The fact that they are still trying to throw hardware at this means they simply do not understand scaling. They will not solve these problems because they don't have a clue how to solve them RUN AWAY, don't just walk away. Title: Re: mtgox servers Post by: jubalix on April 14, 2013, 05:07:34 AM hmm looked under kill to me by far
Title: Re: mtgox servers Post by: jzcjca00 on April 14, 2013, 05:14:03 AM The database on the main server should be entirely on SSD. It's small enough.
RAID1 is appropriate, as disks are cheap, and they really aren't using much space. Downtime is more expensive than disks. There should be a secondary server with a copy of the database replicated in real time just for handling read only transactions, like clarkmoody.com, bitcoin itty.org, etc. And a backup for it, too. The main server is obviously still overloaded. They are underconfigured andneed to stop thinking smalltime! But most important, they need to stop th spambots from choking the system with .001 BTC orders. An easy way to do that is set a minimum fee per trade of .006 BTC. This would only impact the nuisance orders, since any reasonable person is trading at least 1 BTC. Title: Re: mtgox servers Post by: MarKusRomanus on April 14, 2013, 05:43:01 AM If your systems are behind Nic cards that are 2gbps and you are being hit by a DDos of 10gbps.. how are you supposed to protect from that? That size DDos will just halt all traffic just from the bottleneck effect.

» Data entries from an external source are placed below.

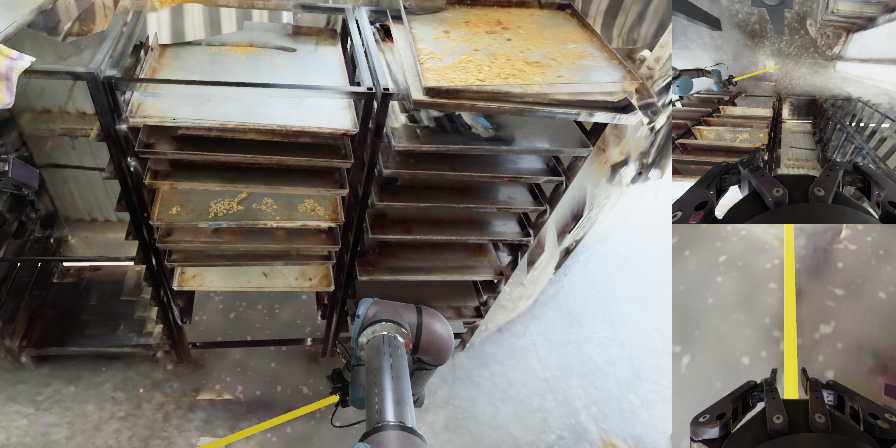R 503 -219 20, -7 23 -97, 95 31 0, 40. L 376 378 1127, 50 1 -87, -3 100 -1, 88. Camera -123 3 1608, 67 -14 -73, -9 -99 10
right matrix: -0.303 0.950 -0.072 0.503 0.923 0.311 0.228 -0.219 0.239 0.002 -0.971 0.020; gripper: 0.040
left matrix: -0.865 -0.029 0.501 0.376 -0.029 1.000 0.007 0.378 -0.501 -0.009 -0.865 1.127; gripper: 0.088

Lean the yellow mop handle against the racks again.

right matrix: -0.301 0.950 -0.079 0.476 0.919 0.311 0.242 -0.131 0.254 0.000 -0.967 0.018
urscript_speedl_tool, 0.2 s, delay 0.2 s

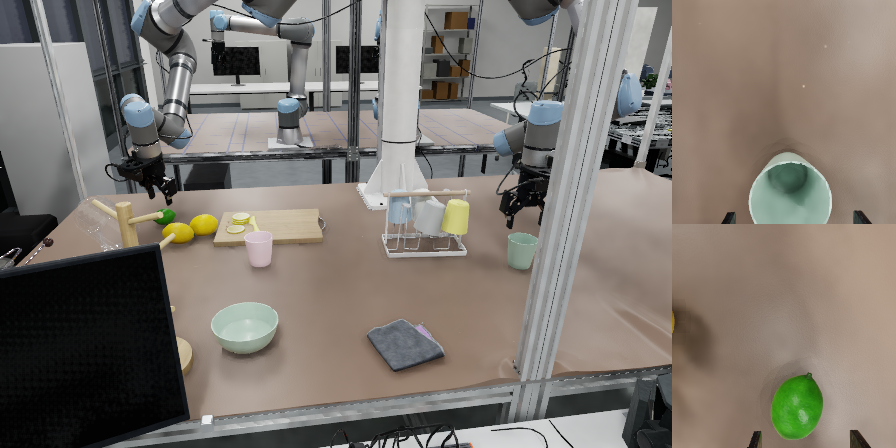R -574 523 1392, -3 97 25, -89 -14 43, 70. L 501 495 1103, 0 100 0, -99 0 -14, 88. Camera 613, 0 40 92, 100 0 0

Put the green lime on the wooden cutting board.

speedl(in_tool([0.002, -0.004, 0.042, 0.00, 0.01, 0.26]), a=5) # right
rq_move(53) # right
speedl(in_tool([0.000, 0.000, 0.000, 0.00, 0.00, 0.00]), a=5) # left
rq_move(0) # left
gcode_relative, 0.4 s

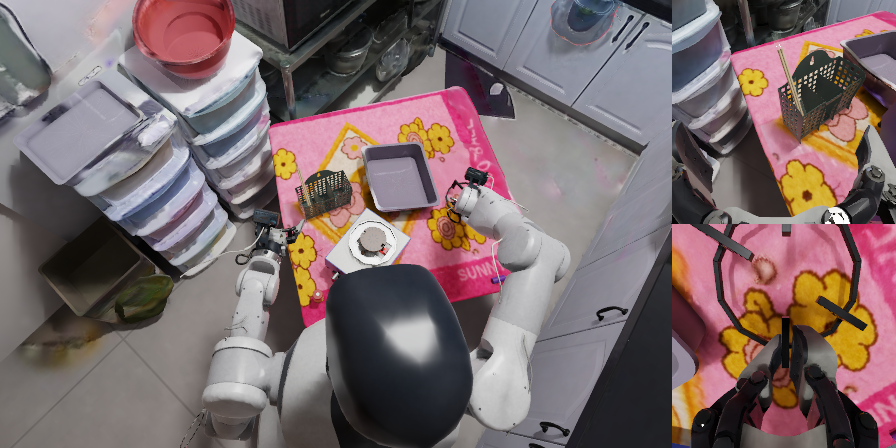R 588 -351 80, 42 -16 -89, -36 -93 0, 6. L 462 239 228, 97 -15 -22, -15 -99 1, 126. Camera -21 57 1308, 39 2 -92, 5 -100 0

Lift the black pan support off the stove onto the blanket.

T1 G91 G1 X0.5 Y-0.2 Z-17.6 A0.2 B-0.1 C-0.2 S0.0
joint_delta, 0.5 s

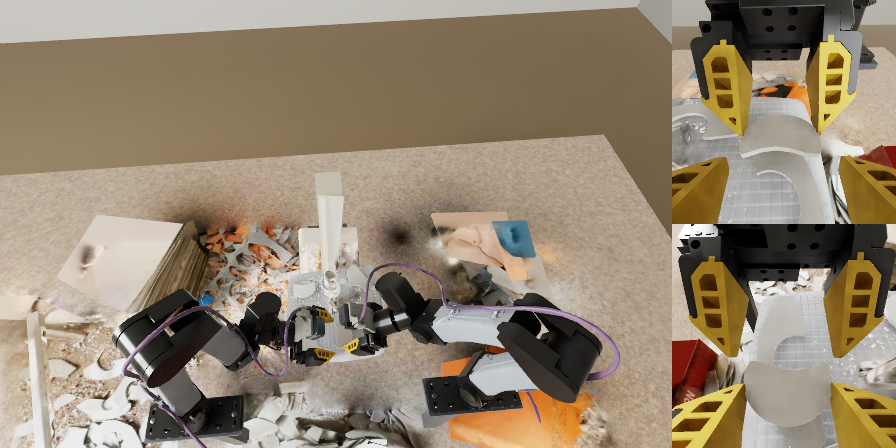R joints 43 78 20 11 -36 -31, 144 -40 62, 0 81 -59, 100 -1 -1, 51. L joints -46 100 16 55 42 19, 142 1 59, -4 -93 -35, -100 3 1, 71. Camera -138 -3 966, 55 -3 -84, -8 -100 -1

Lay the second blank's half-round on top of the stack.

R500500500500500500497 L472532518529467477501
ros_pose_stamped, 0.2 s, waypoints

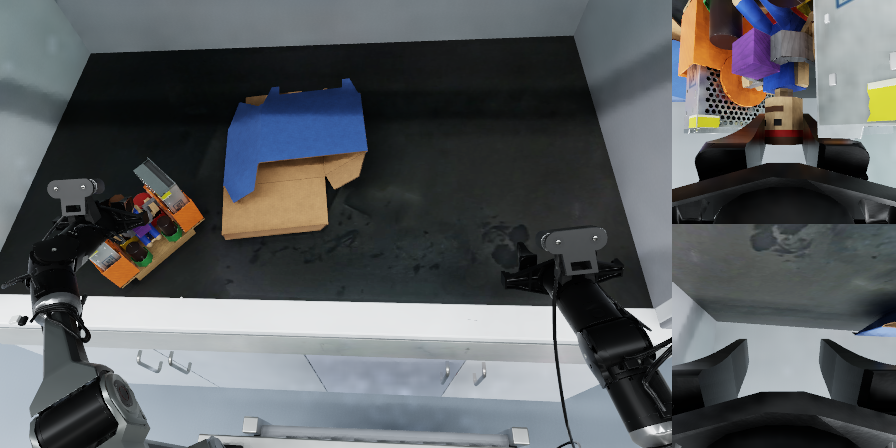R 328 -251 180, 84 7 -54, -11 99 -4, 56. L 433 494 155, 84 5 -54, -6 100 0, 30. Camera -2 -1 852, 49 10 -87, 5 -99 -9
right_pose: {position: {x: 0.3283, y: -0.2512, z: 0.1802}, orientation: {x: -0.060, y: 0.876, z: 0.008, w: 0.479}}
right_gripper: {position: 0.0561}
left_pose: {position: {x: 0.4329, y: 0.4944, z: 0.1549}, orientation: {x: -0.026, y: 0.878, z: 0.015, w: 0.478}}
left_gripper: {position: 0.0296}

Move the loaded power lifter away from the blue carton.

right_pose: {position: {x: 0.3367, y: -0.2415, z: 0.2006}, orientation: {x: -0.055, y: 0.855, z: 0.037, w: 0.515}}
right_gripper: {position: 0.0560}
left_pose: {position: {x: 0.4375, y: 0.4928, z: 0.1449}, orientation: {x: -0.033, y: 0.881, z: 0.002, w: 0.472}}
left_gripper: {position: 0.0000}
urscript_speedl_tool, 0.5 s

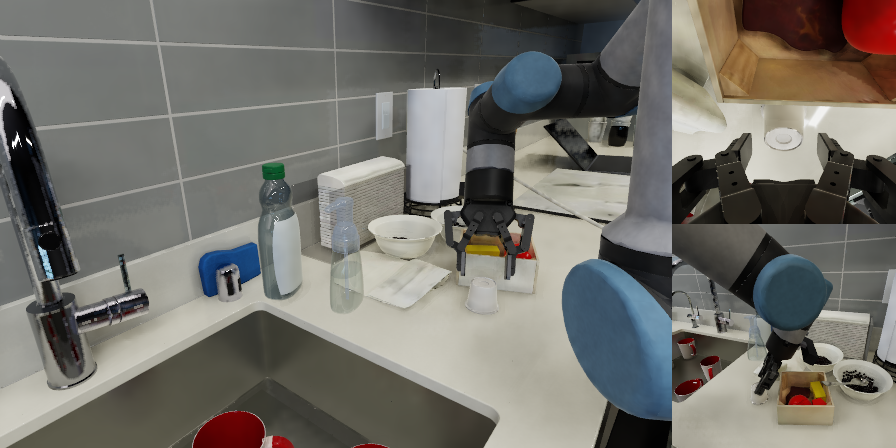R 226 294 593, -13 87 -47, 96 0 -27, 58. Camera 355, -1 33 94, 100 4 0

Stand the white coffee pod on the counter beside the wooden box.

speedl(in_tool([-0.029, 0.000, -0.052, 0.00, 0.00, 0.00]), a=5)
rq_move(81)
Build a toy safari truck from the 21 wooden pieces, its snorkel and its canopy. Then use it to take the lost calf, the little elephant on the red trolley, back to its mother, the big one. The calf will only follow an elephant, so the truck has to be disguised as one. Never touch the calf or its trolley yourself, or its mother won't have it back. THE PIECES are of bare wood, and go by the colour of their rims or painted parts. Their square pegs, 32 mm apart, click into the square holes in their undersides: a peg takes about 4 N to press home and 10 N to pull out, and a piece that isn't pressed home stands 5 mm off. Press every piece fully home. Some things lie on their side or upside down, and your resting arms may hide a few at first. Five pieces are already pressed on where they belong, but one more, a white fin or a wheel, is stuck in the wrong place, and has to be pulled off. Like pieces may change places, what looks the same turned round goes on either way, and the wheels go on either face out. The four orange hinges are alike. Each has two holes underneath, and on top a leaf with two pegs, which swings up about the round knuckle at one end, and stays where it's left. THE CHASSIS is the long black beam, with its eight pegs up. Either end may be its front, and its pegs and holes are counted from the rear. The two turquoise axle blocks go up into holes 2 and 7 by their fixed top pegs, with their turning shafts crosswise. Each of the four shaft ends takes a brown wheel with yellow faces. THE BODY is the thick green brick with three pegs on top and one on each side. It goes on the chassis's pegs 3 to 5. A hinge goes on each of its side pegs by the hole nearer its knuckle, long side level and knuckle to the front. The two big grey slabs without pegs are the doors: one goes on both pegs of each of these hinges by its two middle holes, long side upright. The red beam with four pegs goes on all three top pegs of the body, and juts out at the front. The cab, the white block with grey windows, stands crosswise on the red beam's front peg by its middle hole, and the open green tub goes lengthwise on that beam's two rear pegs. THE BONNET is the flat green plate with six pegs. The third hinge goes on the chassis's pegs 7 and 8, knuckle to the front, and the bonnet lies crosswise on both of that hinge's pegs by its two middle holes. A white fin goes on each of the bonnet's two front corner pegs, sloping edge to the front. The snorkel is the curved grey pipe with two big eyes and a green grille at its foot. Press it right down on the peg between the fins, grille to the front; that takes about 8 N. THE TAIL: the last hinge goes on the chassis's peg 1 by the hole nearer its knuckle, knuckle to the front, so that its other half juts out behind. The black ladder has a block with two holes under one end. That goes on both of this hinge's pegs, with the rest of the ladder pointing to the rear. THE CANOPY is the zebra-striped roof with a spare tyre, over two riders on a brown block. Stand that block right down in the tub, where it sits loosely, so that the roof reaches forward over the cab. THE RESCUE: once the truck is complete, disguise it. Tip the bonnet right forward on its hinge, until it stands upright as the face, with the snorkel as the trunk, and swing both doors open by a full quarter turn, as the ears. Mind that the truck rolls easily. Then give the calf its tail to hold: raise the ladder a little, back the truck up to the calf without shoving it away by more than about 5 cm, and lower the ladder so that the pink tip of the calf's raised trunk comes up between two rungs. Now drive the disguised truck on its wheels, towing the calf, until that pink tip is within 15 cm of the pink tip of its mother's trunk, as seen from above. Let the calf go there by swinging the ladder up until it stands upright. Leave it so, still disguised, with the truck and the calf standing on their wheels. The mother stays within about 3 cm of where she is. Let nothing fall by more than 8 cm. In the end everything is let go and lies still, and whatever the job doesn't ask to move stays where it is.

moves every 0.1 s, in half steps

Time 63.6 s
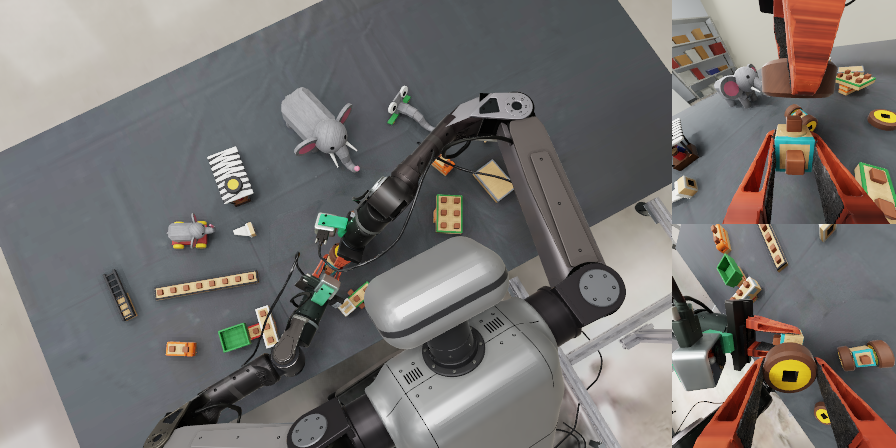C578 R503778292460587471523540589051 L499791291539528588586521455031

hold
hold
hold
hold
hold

Title: Re: mtgox servers Post by: MarKusRomanus on April 14, 2013, 05:49:45 AM Actually what I meant to say is that their main line into their server room(s) has to be a 1000gbps capable line.. and they need a minimum of 10gbps bandwidth to survive . their servers behind whatever protection they come up with can be 2gbps .. no problem.